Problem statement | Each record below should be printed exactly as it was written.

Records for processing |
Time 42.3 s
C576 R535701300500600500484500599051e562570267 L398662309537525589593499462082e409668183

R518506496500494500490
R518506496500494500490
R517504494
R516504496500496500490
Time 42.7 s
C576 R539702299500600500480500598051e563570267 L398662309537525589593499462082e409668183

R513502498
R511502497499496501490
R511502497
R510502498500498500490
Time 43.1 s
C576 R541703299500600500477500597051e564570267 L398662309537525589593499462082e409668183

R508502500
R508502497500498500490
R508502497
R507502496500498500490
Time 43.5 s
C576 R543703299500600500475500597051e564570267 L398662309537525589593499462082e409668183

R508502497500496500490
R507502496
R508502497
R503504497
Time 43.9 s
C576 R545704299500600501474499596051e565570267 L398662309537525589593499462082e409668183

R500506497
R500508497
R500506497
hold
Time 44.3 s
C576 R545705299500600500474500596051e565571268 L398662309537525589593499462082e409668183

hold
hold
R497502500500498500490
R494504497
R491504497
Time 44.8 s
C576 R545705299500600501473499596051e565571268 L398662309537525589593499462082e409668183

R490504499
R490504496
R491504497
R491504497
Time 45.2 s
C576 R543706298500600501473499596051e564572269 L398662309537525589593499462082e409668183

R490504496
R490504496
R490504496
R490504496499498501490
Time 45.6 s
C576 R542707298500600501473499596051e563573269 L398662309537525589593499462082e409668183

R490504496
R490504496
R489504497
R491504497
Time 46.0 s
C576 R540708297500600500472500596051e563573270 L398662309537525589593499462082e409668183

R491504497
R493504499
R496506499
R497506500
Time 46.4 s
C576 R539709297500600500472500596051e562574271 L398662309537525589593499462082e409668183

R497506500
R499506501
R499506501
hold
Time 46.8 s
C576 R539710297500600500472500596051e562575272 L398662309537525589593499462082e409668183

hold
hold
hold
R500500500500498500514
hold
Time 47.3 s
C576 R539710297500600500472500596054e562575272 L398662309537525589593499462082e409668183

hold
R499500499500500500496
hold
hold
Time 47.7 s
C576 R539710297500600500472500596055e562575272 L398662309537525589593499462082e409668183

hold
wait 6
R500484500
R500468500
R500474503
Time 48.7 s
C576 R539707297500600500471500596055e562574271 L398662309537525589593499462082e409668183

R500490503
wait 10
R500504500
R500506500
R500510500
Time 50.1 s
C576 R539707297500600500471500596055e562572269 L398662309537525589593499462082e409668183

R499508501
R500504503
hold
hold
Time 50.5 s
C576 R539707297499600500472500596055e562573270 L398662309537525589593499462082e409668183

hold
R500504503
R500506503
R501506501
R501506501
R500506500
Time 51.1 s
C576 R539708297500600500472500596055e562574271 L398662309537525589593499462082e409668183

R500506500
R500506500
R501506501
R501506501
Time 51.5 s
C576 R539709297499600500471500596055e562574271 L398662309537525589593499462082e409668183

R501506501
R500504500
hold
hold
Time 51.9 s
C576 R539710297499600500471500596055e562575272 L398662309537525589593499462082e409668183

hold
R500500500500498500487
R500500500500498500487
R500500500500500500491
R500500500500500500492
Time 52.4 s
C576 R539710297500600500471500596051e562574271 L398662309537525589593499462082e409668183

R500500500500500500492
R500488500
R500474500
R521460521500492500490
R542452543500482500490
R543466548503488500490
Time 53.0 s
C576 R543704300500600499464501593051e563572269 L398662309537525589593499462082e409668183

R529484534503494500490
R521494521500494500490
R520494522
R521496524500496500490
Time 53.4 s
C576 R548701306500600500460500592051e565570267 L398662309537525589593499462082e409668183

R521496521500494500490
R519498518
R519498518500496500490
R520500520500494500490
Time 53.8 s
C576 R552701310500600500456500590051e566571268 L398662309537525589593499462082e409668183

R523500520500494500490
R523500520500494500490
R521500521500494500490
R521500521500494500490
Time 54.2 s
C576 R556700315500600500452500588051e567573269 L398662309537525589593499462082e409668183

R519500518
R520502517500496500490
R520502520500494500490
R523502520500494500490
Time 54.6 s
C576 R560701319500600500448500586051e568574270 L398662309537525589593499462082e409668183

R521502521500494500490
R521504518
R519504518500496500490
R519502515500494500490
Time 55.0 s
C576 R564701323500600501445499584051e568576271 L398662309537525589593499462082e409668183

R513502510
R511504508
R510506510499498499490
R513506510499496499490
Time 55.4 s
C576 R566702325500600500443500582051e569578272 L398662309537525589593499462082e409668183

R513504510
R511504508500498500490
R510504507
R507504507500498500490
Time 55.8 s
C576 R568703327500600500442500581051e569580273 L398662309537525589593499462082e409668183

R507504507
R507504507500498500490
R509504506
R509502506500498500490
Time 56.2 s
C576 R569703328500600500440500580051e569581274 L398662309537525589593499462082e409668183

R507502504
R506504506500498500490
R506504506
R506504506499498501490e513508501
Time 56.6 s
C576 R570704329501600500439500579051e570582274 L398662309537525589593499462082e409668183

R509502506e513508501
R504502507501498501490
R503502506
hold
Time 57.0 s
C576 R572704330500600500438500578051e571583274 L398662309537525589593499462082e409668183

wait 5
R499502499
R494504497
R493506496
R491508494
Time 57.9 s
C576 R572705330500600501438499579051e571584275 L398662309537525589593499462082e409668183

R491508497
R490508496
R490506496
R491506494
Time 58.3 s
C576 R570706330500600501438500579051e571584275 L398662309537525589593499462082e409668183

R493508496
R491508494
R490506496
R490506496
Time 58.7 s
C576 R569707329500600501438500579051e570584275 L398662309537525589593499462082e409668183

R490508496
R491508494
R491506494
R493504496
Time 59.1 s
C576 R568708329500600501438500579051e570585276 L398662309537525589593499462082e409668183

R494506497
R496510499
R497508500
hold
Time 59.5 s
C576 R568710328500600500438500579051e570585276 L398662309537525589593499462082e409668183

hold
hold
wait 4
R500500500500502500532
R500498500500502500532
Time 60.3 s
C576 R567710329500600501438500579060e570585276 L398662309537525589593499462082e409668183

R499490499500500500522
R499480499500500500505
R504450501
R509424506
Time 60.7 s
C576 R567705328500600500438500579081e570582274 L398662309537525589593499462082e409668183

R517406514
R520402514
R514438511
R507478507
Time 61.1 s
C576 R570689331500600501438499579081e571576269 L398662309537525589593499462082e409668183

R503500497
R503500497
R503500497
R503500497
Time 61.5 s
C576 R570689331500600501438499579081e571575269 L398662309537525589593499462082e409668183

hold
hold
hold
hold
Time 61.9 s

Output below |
Time 42.3 s
C576 R535701300500600500484500599051e562570267 L398662309537525589593499462082e409668183

R518506496500494500490
R518506496500494500490
R517504494
R516504496500496500490
Time 42.7 s
C576 R539702299500600500480500598051e563570267 L398662309537525589593499462082e409668183

R513502498
R511502497499496501490
R511502497
R510502498500498500490
Time 43.1 s
C576 R541703299500600500477500597051e564570267 L398662309537525589593499462082e409668183

R508502500
R508502497500498500490
R508502497
R507502496500498500490
Time 43.5 s
C576 R543703299500600500475500597051e564570267 L398662309537525589593499462082e409668183

R508502497500496500490
R507502496
R508502497
R503504497
Time 43.9 s
C576 R545704299500600501474499596051e565570267 L398662309537525589593499462082e409668183

R500506497
R500508497
R500506497
hold
Time 44.3 s
C576 R545705299500600500474500596051e565571268 L398662309537525589593499462082e409668183

hold
hold
R497502500500498500490
R494504497
R491504497
Time 44.8 s
C576 R545705299500600501473499596051e565571268 L398662309537525589593499462082e409668183

R490504499
R490504496
R491504497
R491504497
Time 45.2 s
C576 R543706298500600501473499596051e564572269 L398662309537525589593499462082e409668183

R490504496
R490504496
R490504496
R490504496499498501490
Time 45.6 s
C576 R542707298500600501473499596051e563573269 L398662309537525589593499462082e409668183

R490504496
R490504496
R489504497
R491504497
Time 46.0 s
C576 R540708297500600500472500596051e563573270 L398662309537525589593499462082e409668183

R491504497
R493504499
R496506499
R497506500
Time 46.4 s
C576 R539709297500600500472500596051e562574271 L398662309537525589593499462082e409668183

R497506500
R499506501
R499506501
hold
Time 46.8 s
C576 R539710297500600500472500596051e562575272 L398662309537525589593499462082e409668183

hold
hold
hold
R500500500500498500514
hold
Time 47.3 s
C576 R539710297500600500472500596054e562575272 L398662309537525589593499462082e409668183

hold
R499500499500500500496
hold
hold
Time 47.7 s
C576 R539710297500600500472500596055e562575272 L398662309537525589593499462082e409668183

hold
wait 6
R500484500
R500468500
R500474503
Time 48.7 s
C576 R539707297500600500471500596055e562574271 L398662309537525589593499462082e409668183

R500490503
wait 10
R500504500
R500506500
R500510500
Time 50.1 s
C576 R539707297500600500471500596055e562572269 L398662309537525589593499462082e409668183

R499508501
R500504503
hold
hold
Time 50.5 s
C576 R539707297499600500472500596055e562573270 L398662309537525589593499462082e409668183

hold
R500504503
R500506503
R501506501
R501506501
R500506500
Time 51.1 s
C576 R539708297500600500472500596055e562574271 L398662309537525589593499462082e409668183

R500506500
R500506500
R501506501
R501506501
Time 51.5 s
C576 R539709297499600500471500596055e562574271 L398662309537525589593499462082e409668183

R501506501
R500504500
hold
hold
Time 51.9 s
C576 R539710297499600500471500596055e562575272 L398662309537525589593499462082e409668183

hold
R500500500500498500487
R500500500500498500487
R500500500500500500491
R500500500500500500492
Time 52.4 s
C576 R539710297500600500471500596051e562574271 L398662309537525589593499462082e409668183

R500500500500500500492
R500488500
R500474500
R521460521500492500490
R542452543500482500490
R543466548503488500490
Time 53.0 s
C576 R543704300500600499464501593051e563572269 L398662309537525589593499462082e409668183

R529484534503494500490
R521494521500494500490
R520494522
R521496524500496500490
Time 53.4 s
C576 R548701306500600500460500592051e565570267 L398662309537525589593499462082e409668183

R521496521500494500490
R519498518
R519498518500496500490
R520500520500494500490
Time 53.8 s
C576 R552701310500600500456500590051e566571268 L398662309537525589593499462082e409668183

R523500520500494500490
R523500520500494500490
R521500521500494500490
R521500521500494500490
Time 54.2 s
C576 R556700315500600500452500588051e567573269 L398662309537525589593499462082e409668183

R519500518
R520502517500496500490
R520502520500494500490
R523502520500494500490
Time 54.6 s
C576 R560701319500600500448500586051e568574270 L398662309537525589593499462082e409668183

R521502521500494500490
R521504518
R519504518500496500490
R519502515500494500490
Time 55.0 s
C576 R564701323500600501445499584051e568576271 L398662309537525589593499462082e409668183

R513502510
R511504508
R510506510499498499490
R513506510499496499490
Time 55.4 s
C576 R566702325500600500443500582051e569578272 L398662309537525589593499462082e409668183

R513504510
R511504508500498500490
R510504507
R507504507500498500490
Time 55.8 s
C576 R568703327500600500442500581051e569580273 L398662309537525589593499462082e409668183

R507504507
R507504507500498500490
R509504506
R509502506500498500490
Time 56.2 s
C576 R569703328500600500440500580051e569581274 L398662309537525589593499462082e409668183

R507502504
R506504506500498500490
R506504506
R506504506499498501490e513508501
Time 56.6 s
C576 R570704329501600500439500579051e570582274 L398662309537525589593499462082e409668183

R509502506e513508501
R504502507501498501490
R503502506
hold
Time 57.0 s
C576 R572704330500600500438500578051e571583274 L398662309537525589593499462082e409668183

wait 5
R499502499
R494504497
R493506496
R491508494
Time 57.9 s
C576 R572705330500600501438499579051e571584275 L398662309537525589593499462082e409668183

R491508497
R490508496
R490506496
R491506494
Time 58.3 s
C576 R570706330500600501438500579051e571584275 L398662309537525589593499462082e409668183

R493508496
R491508494
R490506496
R490506496
Time 58.7 s
C576 R569707329500600501438500579051e570584275 L398662309537525589593499462082e409668183

R490508496
R491508494
R491506494
R493504496
Time 59.1 s
C576 R568708329500600501438500579051e570585276 L398662309537525589593499462082e409668183

R494506497
R496510499
R497508500
hold
Time 59.5 s
C576 R568710328500600500438500579051e570585276 L398662309537525589593499462082e409668183

hold
hold
wait 4
R500500500500502500532
R500498500500502500532
Time 60.3 s
C576 R567710329500600501438500579060e570585276 L398662309537525589593499462082e409668183

R499490499500500500522
R499480499500500500505
R504450501
R509424506
Time 60.7 s
C576 R567705328500600500438500579081e570582274 L398662309537525589593499462082e409668183

R517406514
R520402514
R514438511
R507478507
Time 61.1 s
C576 R570689331500600501438499579081e571576269 L398662309537525589593499462082e409668183

R503500497
R503500497
R503500497
R503500497
Time 61.5 s
C576 R570689331500600501438499579081e571575269 L398662309537525589593499462082e409668183

hold
hold
hold
hold
Time 61.9 s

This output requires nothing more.